Venezuela Enlists Russia, China on Bond Sale to Ease Cash Crunch

Venezuela is turning to friends in Russia and China to get its hands on desperately needed cash. With the state-owned oil producer effectively shut out of the bond market with yields exceeding 20 percent, the company has hired Moscow-based Gazprombank JSC to arrange the sale of as much as $1.6 billion of yuan-denominated notes.

It’s the first time a Latin American junk-rated company is borrowing Chinese currency in the bond market. Venezuela is betting it can get cheaper financing by courting investors in nations with which it has strengthened political ties over the past decade.

The country’s foreign reserves have plunged to a 12-year low of $16.3 billion after the price of oil plummeted, fueling concern Venezuela won’t have enough cash to pay debt.

 “Venezuela’s desperate, so this is the time for creative structures, but a purely market-based transaction doesn’t seem feasible,” Siobhan Morden, the head of fixed-income strategy at Jefferies Group LLC, said from New York.

 “There would have to be some kind of sponsorship, maybe from Chinese intra-government entities.”

 Venezuela’s Information Ministry and officials with PDVSA didn’t respond to e-mails seeking comment about the financing deal. Gazprombank is 36 percent-owned by gas producer Gazprom, Russia’s biggest company. The bank is Russia’s third-biggest lender by assets.

‘Chinese Partners’

 “PDVSA is our client, and at our client’s request, we’re discussing various financing schemes, including the possibility of a special instrument, special bonds, that would be denominated in renminbi and be placed in Hong Kong together with our Chinese partners,” Gazprombank First Vice President Boris Ivanov told Bloomberg on June 19.

Venezuela’s move to target Chinese investors comes as the OPEC nation has become increasingly reliant on the Asian country for financing. China, whose $3.7 trillion in foreign reserves are the world’s largest, has lent Venezuela $45 billion over the past decade.

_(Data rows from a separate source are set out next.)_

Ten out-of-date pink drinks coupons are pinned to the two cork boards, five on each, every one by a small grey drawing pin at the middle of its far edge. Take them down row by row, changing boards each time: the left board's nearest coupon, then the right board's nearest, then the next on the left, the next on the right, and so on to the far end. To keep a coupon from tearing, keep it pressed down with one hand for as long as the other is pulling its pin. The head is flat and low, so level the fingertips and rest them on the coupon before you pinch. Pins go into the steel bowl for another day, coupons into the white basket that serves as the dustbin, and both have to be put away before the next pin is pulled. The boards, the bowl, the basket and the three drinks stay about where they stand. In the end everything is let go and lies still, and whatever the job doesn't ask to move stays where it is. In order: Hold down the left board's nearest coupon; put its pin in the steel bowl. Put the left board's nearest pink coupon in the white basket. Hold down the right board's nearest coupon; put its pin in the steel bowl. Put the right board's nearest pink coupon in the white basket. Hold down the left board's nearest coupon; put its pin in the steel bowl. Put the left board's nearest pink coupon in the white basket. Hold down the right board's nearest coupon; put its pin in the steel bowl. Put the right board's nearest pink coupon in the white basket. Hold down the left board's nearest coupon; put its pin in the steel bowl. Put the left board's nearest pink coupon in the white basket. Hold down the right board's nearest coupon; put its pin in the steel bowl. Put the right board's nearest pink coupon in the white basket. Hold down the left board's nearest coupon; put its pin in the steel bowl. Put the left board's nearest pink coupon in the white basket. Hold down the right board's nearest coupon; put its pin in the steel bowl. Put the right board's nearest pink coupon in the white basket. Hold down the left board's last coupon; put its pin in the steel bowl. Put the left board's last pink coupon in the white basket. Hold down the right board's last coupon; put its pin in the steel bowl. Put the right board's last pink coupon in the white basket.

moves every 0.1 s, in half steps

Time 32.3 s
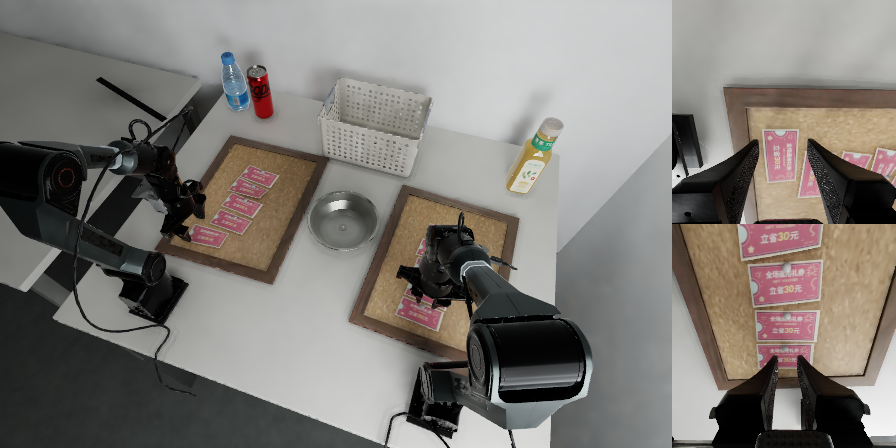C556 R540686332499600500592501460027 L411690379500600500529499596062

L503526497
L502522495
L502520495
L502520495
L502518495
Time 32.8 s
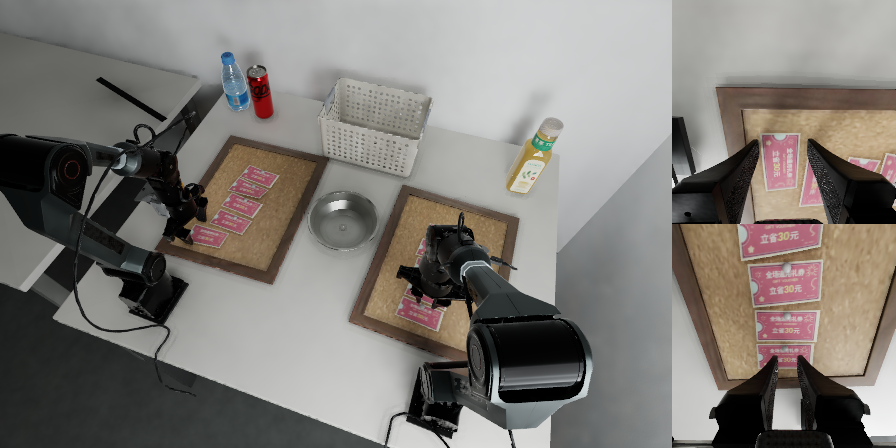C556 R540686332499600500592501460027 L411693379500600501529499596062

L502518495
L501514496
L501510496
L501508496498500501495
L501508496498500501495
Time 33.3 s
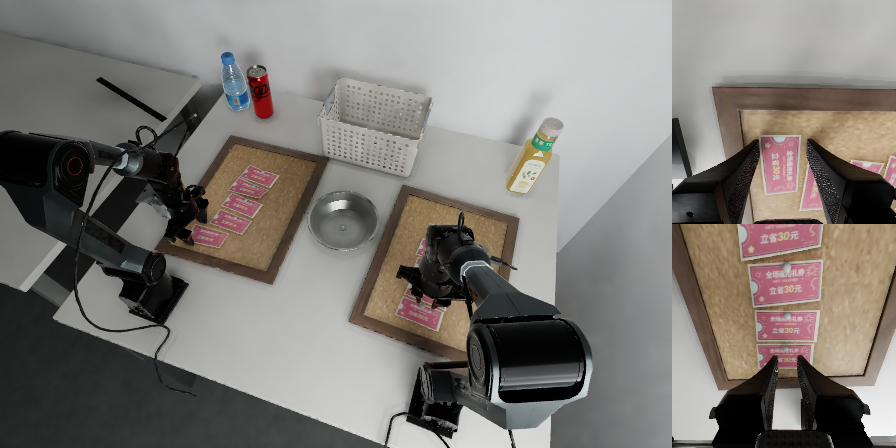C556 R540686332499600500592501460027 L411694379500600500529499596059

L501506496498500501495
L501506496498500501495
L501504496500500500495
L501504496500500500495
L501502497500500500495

“China has, for the last five or six years, been Venezuela’s largest creditor,” Patrick Duddy, a former U.S. ambassador to Venezuela who’s now a professor at Duke University’s Fuqua School of Business in Durham, North Carolina, said at an event organized by the Council of Foreign Relations Tuesday.

“They are large players because they are basically bankrolling the government.”

Default Concern

Venezuela and PDVSA combined have $6.6 billion of debt payments to make this year.Traders put the probability the country will default in the next year at 52 percent, the highest in the world, according to data compiled by Bloomberg.

Venezuela and PDVSA “will likely be able to pay their obligations until the first quarter of 2016,” Barclays economists Alejandro Arreaza and Alejandro Grisanti said in a note to clients Monday. “Further payments will depend on the oil price and China’s ability to maintain or increase its level of exposure to Venezuela.”